アンドレイ公爵の部屋は二階であったが、その上の部屋にも人がいて、やはり寝ていないような気配であった。彼は上から響いてくる女の声を聞きつけた。

「たったもう一ぺんだけよ。」と三階の女の声が言った。アンドレイ公爵はすぐにそれが誰かわかった。

「いったい、まあ、あんたはいつ寝るの?」といま一人の声が答えた。

「あたし寝ないことよ、寝られないんですもの、しかたないわ! ねえ、もう一ぺんお名残りに……」二人の女の声は、なにかの末尾になるらしい音楽の一節を歌いだした。
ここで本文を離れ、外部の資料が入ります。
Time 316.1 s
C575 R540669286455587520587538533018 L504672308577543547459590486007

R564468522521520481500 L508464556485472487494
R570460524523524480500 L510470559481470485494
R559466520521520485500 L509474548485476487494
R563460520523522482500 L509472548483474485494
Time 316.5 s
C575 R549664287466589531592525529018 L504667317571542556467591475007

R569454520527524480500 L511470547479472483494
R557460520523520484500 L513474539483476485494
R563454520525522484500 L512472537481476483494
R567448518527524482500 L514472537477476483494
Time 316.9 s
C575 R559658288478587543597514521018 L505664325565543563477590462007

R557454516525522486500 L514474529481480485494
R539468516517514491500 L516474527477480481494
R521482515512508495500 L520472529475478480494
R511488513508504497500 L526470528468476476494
「ああ、なんていい気持ちなんでしょう! さあ、もう寝るのよ、これでおしまい。」

「あんたお寝なさい。あたしだめよ。」第一の声が窓に近よってこう答えた。察するに、彼女はすっかり窓にのりだしてしまったらしく、衣ずれから息づかいまで聞えるのであった。あたりは月とその光と影と同様にしんとして、化石のようになってしまった。自分が偶然こんなところにいあわせたことを気取られまいとして、アンドレイ公爵は身じろぎさえもはばかった。
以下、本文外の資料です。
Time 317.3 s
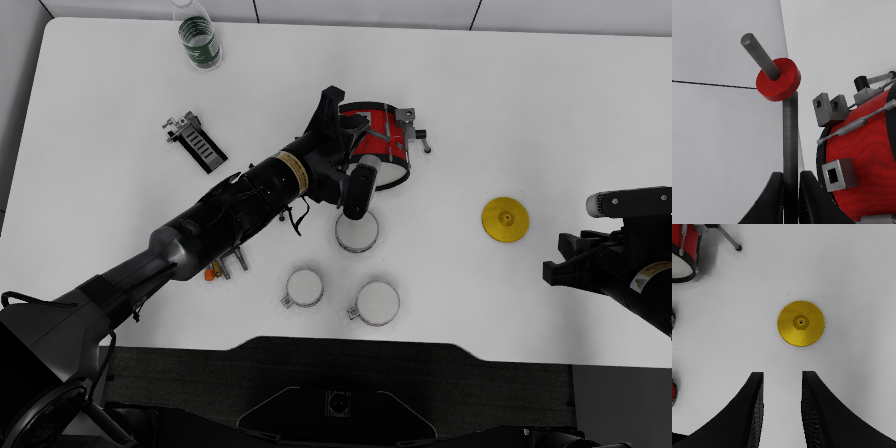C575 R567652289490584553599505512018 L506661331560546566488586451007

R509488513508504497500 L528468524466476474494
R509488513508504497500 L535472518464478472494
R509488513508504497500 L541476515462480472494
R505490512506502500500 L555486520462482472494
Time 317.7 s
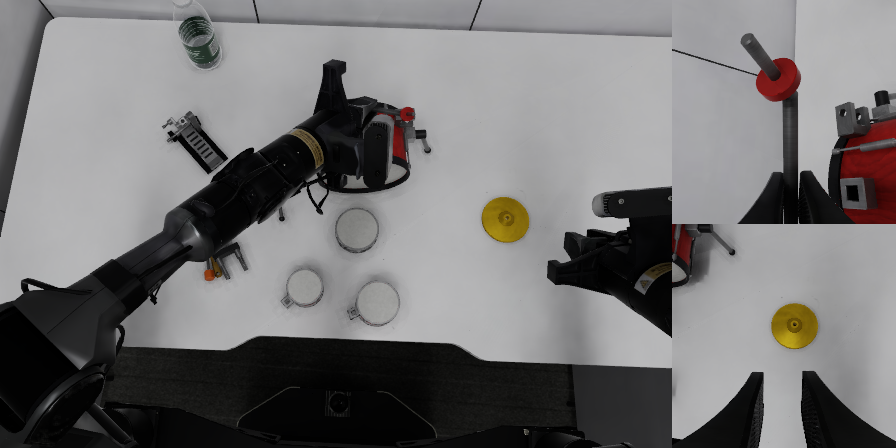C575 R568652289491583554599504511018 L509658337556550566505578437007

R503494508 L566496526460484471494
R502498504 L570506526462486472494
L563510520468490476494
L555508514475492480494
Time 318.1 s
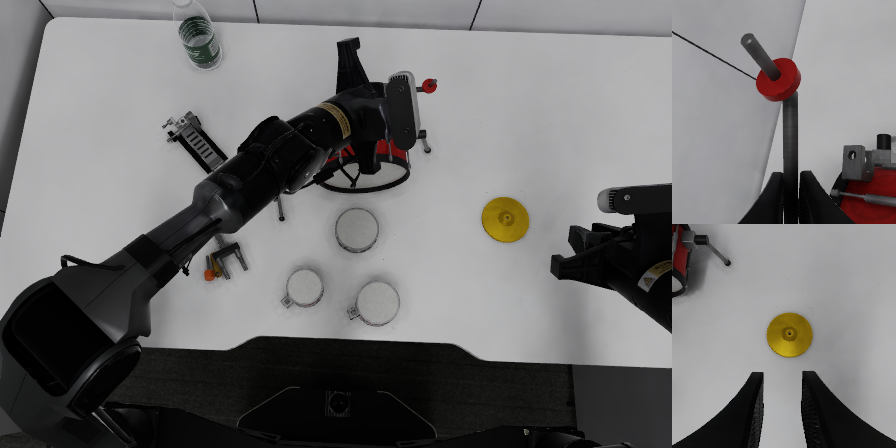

「ソーニャ、ソーニャ!」と第一の声がふたたび響いた。「まあ、どうして寝たりなんかできるんでしょう! まあ、ちょっとごらんなさいな、なんていいんでしょう! ほんとになんていいんでしょうねえ! さあ、お起きなさいってばよう、ソーニャ」彼女はほとんど涙声でこう言った。「だって、こんな美しい晩はけっして、けっしてありゃしないわ。」

ソーニャはしぶしぶなにか答えた。

「いやよ、まあちょっとごらんなさい、なんて月でしょう! ……本当になんて美しい景色でしょうねえ! あんたもちょっとここへきてごらんなさいよ。あたしの好きなソーニャ、ここへきてごらんなさいってばさあ。ほらね、見てて? ここんとろこへしゃがんでね。ほら、こんなふうに自分の膝を抱いてねーーしっかり、できるだけしっかり抱かなくちゃだめよーーそしてひと思いに飛んでみたらどうでしょう? こんなふうにして!」

「およしなさいよう、落っこちてよ……」

相争うような物音が聞えた。ソーニャは不平らしい声で、「だってもう一時すぎてよ」。

「ああ、あんたはいつもいつも水をさすんだわ。さあ、あっちぃいらっしゃい、いらっしゃい。」

ふたたびしんと静まりかえった。けれど、アンドレイ公爵は、彼女が依然としてそこに座っていることを知っていた。ときにひそやかな身じろぎの音、ときにため息が聞えたからである。

「あああ、本当になんというこったろう!」とふいに彼女は叫んだ。「どうせ成るものは寝るんだわ!」と言い、窓をぱたりと閉めた。

『そうだ、俺の存在などにはなんの用もなにんだ。』なぜかこの少女が自分のことをなにか言い出しはしないかと、恐ろしいような期待をいだきながらこの話し声に耳を傾けているうちに、アンドレイ公爵はふいとこう考えついた。『それに、またしもあの娘! まるでわざとのようだ!』と思った。

とつぜん、彼の全生活に矛盾する若々しい想念と希望の入りまじった渦巻が、思いがけなく心中に沸いてきた。とても自分の心持ちをはっきりさせることはできない、そう思って彼はすぐ眠りに落ちてしまった。